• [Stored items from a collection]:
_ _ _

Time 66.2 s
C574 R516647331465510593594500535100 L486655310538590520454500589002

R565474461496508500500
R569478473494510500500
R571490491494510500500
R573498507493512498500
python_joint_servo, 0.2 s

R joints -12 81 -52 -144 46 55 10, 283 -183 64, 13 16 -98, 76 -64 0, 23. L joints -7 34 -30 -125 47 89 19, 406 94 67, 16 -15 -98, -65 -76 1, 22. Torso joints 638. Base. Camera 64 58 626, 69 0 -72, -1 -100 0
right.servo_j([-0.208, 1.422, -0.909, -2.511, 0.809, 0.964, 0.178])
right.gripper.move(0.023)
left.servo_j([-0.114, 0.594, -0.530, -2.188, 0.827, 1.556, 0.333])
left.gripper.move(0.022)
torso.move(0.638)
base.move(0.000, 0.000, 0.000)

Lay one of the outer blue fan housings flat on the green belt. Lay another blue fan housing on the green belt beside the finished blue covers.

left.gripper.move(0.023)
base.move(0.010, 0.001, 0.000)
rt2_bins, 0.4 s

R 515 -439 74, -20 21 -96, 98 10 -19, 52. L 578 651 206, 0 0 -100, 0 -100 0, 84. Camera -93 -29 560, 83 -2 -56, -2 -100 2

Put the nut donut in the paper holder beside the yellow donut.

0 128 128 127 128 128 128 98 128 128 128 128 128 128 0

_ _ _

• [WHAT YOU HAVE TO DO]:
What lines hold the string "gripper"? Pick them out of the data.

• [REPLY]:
right.gripper.move(0.023)
left.gripper.move(0.022)
left.gripper.move(0.023)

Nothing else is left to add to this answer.